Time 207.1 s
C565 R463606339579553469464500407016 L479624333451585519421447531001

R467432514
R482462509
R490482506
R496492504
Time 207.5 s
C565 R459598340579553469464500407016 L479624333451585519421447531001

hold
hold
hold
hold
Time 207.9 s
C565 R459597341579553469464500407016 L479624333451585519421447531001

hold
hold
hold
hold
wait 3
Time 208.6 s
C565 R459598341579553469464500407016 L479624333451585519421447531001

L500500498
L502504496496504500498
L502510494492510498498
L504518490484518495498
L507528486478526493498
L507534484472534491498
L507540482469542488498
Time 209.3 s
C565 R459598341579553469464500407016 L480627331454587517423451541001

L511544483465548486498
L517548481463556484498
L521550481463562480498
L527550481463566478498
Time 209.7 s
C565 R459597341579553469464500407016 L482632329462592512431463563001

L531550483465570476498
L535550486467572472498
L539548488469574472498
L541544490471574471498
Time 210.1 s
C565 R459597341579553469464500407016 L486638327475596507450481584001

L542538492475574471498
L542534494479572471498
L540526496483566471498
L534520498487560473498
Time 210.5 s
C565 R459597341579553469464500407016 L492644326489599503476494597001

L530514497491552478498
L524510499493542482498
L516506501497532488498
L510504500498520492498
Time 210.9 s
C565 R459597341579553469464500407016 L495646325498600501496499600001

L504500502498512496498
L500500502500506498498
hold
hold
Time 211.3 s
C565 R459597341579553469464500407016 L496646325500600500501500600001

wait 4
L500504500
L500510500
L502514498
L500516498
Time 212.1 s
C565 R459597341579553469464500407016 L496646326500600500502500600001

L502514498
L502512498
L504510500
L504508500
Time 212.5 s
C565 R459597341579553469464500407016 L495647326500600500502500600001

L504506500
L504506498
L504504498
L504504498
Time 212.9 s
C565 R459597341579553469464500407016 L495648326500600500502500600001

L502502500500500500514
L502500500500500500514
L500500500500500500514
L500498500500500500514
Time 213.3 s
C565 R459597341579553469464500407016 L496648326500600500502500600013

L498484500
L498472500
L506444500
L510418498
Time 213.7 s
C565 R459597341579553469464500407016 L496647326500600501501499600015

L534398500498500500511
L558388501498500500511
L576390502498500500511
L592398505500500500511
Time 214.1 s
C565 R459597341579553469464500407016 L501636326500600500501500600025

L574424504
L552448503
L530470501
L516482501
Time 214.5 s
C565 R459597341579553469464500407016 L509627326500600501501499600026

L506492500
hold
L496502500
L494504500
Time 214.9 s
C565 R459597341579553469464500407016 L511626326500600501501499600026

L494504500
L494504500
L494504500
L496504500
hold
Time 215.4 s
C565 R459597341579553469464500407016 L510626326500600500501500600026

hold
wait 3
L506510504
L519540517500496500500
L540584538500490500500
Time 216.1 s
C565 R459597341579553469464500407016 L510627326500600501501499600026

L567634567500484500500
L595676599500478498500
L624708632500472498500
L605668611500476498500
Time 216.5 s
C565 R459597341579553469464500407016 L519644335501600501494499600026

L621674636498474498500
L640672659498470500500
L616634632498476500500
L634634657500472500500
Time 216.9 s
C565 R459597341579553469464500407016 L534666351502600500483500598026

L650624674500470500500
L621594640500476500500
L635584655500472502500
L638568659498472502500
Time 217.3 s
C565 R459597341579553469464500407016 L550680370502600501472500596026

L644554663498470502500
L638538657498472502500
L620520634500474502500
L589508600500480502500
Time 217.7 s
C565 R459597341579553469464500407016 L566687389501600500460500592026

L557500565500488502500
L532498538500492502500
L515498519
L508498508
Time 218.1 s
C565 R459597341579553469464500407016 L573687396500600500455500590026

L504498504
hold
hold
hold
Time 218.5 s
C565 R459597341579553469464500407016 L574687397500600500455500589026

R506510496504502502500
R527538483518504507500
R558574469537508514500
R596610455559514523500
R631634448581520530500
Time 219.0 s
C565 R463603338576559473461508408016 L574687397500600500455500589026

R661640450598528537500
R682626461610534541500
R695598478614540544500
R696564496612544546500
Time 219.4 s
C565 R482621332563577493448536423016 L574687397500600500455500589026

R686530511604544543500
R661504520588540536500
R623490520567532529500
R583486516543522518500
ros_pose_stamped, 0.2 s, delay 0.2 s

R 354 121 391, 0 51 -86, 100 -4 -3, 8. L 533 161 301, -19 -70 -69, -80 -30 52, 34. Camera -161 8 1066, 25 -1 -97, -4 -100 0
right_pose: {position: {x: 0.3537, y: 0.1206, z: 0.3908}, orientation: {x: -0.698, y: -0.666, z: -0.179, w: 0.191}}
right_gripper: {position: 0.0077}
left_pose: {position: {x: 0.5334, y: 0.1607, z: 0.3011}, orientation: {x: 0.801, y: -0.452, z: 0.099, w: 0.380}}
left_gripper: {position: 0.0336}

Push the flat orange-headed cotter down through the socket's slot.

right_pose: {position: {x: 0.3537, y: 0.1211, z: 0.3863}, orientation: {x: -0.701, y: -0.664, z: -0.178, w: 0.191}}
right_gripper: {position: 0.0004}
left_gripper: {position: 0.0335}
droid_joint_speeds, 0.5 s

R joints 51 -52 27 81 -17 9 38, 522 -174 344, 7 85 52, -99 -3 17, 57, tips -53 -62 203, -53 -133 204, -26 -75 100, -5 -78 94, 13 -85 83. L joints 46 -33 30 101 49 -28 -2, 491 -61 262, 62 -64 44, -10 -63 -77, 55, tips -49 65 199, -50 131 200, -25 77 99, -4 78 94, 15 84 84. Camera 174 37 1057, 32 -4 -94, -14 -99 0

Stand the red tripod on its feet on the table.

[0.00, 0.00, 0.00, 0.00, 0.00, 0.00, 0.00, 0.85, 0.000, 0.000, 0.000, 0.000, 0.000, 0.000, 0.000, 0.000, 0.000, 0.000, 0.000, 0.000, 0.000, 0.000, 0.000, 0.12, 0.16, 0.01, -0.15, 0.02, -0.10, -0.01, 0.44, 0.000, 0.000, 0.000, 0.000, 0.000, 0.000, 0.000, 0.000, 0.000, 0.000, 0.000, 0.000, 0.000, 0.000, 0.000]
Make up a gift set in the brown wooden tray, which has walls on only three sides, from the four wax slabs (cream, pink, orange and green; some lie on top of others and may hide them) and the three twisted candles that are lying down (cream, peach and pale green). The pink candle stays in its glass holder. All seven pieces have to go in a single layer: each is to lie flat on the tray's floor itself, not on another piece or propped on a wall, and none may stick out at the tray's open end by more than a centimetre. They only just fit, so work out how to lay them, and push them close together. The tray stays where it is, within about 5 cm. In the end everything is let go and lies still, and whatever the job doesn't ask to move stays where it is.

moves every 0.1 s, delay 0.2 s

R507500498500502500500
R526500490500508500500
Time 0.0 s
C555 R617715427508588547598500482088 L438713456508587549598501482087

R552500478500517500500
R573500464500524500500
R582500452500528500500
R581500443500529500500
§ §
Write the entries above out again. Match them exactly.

Time 207.1 s
C565 R463606339579553469464500407016 L479624333451585519421447531001

R467432514
R482462509
R490482506
R496492504
Time 207.5 s
C565 R459598340579553469464500407016 L479624333451585519421447531001

hold
hold
hold
hold
Time 207.9 s
C565 R459597341579553469464500407016 L479624333451585519421447531001

hold
hold
hold
hold
wait 3
Time 208.6 s
C565 R459598341579553469464500407016 L479624333451585519421447531001

L500500498
L502504496496504500498
L502510494492510498498
L504518490484518495498
L507528486478526493498
L507534484472534491498
L507540482469542488498
Time 209.3 s
C565 R459598341579553469464500407016 L480627331454587517423451541001

L511544483465548486498
L517548481463556484498
L521550481463562480498
L527550481463566478498
Time 209.7 s
C565 R459597341579553469464500407016 L482632329462592512431463563001

L531550483465570476498
L535550486467572472498
L539548488469574472498
L541544490471574471498
Time 210.1 s
C565 R459597341579553469464500407016 L486638327475596507450481584001

L542538492475574471498
L542534494479572471498
L540526496483566471498
L534520498487560473498
Time 210.5 s
C565 R459597341579553469464500407016 L492644326489599503476494597001

L530514497491552478498
L524510499493542482498
L516506501497532488498
L510504500498520492498
Time 210.9 s
C565 R459597341579553469464500407016 L495646325498600501496499600001

L504500502498512496498
L500500502500506498498
hold
hold
Time 211.3 s
C565 R459597341579553469464500407016 L496646325500600500501500600001

wait 4
L500504500
L500510500
L502514498
L500516498
Time 212.1 s
C565 R459597341579553469464500407016 L496646326500600500502500600001

L502514498
L502512498
L504510500
L504508500
Time 212.5 s
C565 R459597341579553469464500407016 L495647326500600500502500600001

L504506500
L504506498
L504504498
L504504498
Time 212.9 s
C565 R459597341579553469464500407016 L495648326500600500502500600001

L502502500500500500514
L502500500500500500514
L500500500500500500514
L500498500500500500514
Time 213.3 s
C565 R459597341579553469464500407016 L496648326500600500502500600013

L498484500
L498472500
L506444500
L510418498
Time 213.7 s
C565 R459597341579553469464500407016 L496647326500600501501499600015

L534398500498500500511
L558388501498500500511
L576390502498500500511
L592398505500500500511
Time 214.1 s
C565 R459597341579553469464500407016 L501636326500600500501500600025

L574424504
L552448503
L530470501
L516482501
Time 214.5 s
C565 R459597341579553469464500407016 L509627326500600501501499600026

L506492500
hold
L496502500
L494504500
Time 214.9 s
C565 R459597341579553469464500407016 L511626326500600501501499600026

L494504500
L494504500
L494504500
L496504500
hold
Time 215.4 s
C565 R459597341579553469464500407016 L510626326500600500501500600026

hold
wait 3
L506510504
L519540517500496500500
L540584538500490500500
Time 216.1 s
C565 R459597341579553469464500407016 L510627326500600501501499600026

L567634567500484500500
L595676599500478498500
L624708632500472498500
L605668611500476498500
Time 216.5 s
C565 R459597341579553469464500407016 L519644335501600501494499600026

L621674636498474498500
L640672659498470500500
L616634632498476500500
L634634657500472500500
Time 216.9 s
C565 R459597341579553469464500407016 L534666351502600500483500598026

L650624674500470500500
L621594640500476500500
L635584655500472502500
L638568659498472502500
Time 217.3 s
C565 R459597341579553469464500407016 L550680370502600501472500596026

L644554663498470502500
L638538657498472502500
L620520634500474502500
L589508600500480502500
Time 217.7 s
C565 R459597341579553469464500407016 L566687389501600500460500592026

L557500565500488502500
L532498538500492502500
L515498519
L508498508
Time 218.1 s
C565 R459597341579553469464500407016 L573687396500600500455500590026

L504498504
hold
hold
hold
Time 218.5 s
C565 R459597341579553469464500407016 L574687397500600500455500589026

R506510496504502502500
R527538483518504507500
R558574469537508514500
R596610455559514523500
R631634448581520530500
Time 219.0 s
C565 R463603338576559473461508408016 L574687397500600500455500589026

R661640450598528537500
R682626461610534541500
R695598478614540544500
R696564496612544546500
Time 219.4 s
C565 R482621332563577493448536423016 L574687397500600500455500589026

R686530511604544543500
R661504520588540536500
R623490520567532529500
R583486516543522518500
ros_pose_stamped, 0.2 s, delay 0.2 s

R 354 121 391, 0 51 -86, 100 -4 -3, 8. L 533 161 301, -19 -70 -69, -80 -30 52, 34. Camera -161 8 1066, 25 -1 -97, -4 -100 0
right_pose: {position: {x: 0.3537, y: 0.1206, z: 0.3908}, orientation: {x: -0.698, y: -0.666, z: -0.179, w: 0.191}}
right_gripper: {position: 0.0077}
left_pose: {position: {x: 0.5334, y: 0.1607, z: 0.3011}, orientation: {x: 0.801, y: -0.452, z: 0.099, w: 0.380}}
left_gripper: {position: 0.0336}

Push the flat orange-headed cotter down through the socket's slot.

right_pose: {position: {x: 0.3537, y: 0.1211, z: 0.3863}, orientation: {x: -0.701, y: -0.664, z: -0.178, w: 0.191}}
right_gripper: {position: 0.0004}
left_gripper: {position: 0.0335}
droid_joint_speeds, 0.5 s

R joints 51 -52 27 81 -17 9 38, 522 -174 344, 7 85 52, -99 -3 17, 57, tips -53 -62 203, -53 -133 204, -26 -75 100, -5 -78 94, 13 -85 83. L joints 46 -33 30 101 49 -28 -2, 491 -61 262, 62 -64 44, -10 -63 -77, 55, tips -49 65 199, -50 131 200, -25 77 99, -4 78 94, 15 84 84. Camera 174 37 1057, 32 -4 -94, -14 -99 0

Stand the red tripod on its feet on the table.

[0.00, 0.00, 0.00, 0.00, 0.00, 0.00, 0.00, 0.85, 0.000, 0.000, 0.000, 0.000, 0.000, 0.000, 0.000, 0.000, 0.000, 0.000, 0.000, 0.000, 0.000, 0.000, 0.000, 0.12, 0.16, 0.01, -0.15, 0.02, -0.10, -0.01, 0.44, 0.000, 0.000, 0.000, 0.000, 0.000, 0.000, 0.000, 0.000, 0.000, 0.000, 0.000, 0.000, 0.000, 0.000, 0.000]
Make up a gift set in the brown wooden tray, which has walls on only three sides, from the four wax slabs (cream, pink, orange and green; some lie on top of others and may hide them) and the three twisted candles that are lying down (cream, peach and pale green). The pink candle stays in its glass holder. All seven pieces have to go in a single layer: each is to lie flat on the tray's floor itself, not on another piece or propped on a wall, and none may stick out at the tray's open end by more than a centimetre. They only just fit, so work out how to lay them, and push them close together. The tray stays where it is, within about 5 cm. In the end everything is let go and lies still, and whatever the job doesn't ask to move stays where it is.

moves every 0.1 s, delay 0.2 s

R507500498500502500500
R526500490500508500500
Time 0.0 s
C555 R617715427508588547598500482088 L438713456508587549598501482087

R552500478500517500500
R573500464500524500500
R582500452500528500500
R581500443500529500500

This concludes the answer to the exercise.